Produce, in a single call, the main relevant graphical views of alpha- and beta-diversity for a phyloseq object as a function of one sample variable (fact). The set of panels adapts to the type of fact:

  • Numeric variable — alpha-diversity is shown as a Hill-numbers scatter plot against the variable (via ggscatt_pq(), one panel per Hill order q, with the correlation statistics from ggstatsplot); the ordination and UMAP points are colored by a continuous gradient. Venn/UpSet panels are skipped (they require discrete groups).
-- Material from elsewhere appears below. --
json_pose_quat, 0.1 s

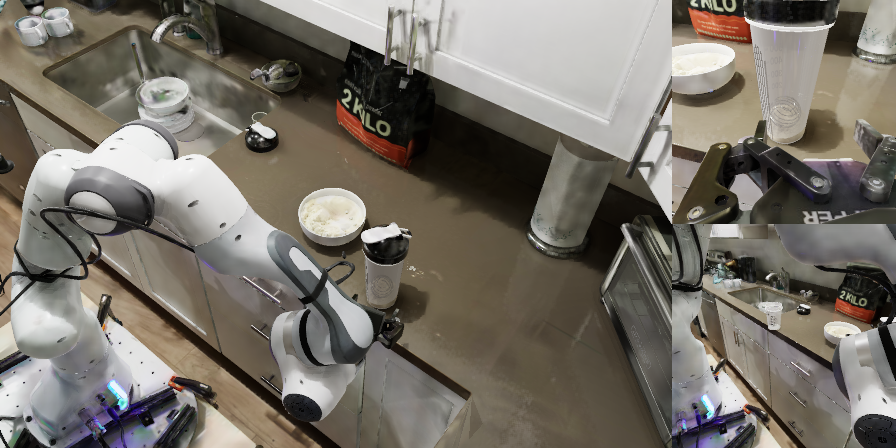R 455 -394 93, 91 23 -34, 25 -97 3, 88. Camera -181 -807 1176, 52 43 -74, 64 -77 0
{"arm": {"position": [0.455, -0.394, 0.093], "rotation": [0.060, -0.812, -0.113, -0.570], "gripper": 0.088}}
  • Factor with 2 to venn_max levels — alpha-diversity bar plots with error bars and Tukey letters (via hill_bar_pq()), a Venn diagram of shared taxa (via ggvenn_pq()), an ordination and a UMAP colored by the levels.

  • Factor with more than venn_max levels — same as above but the Venn diagram is replaced by an UpSet plot (via upset_pq()), which stays legible with many sets.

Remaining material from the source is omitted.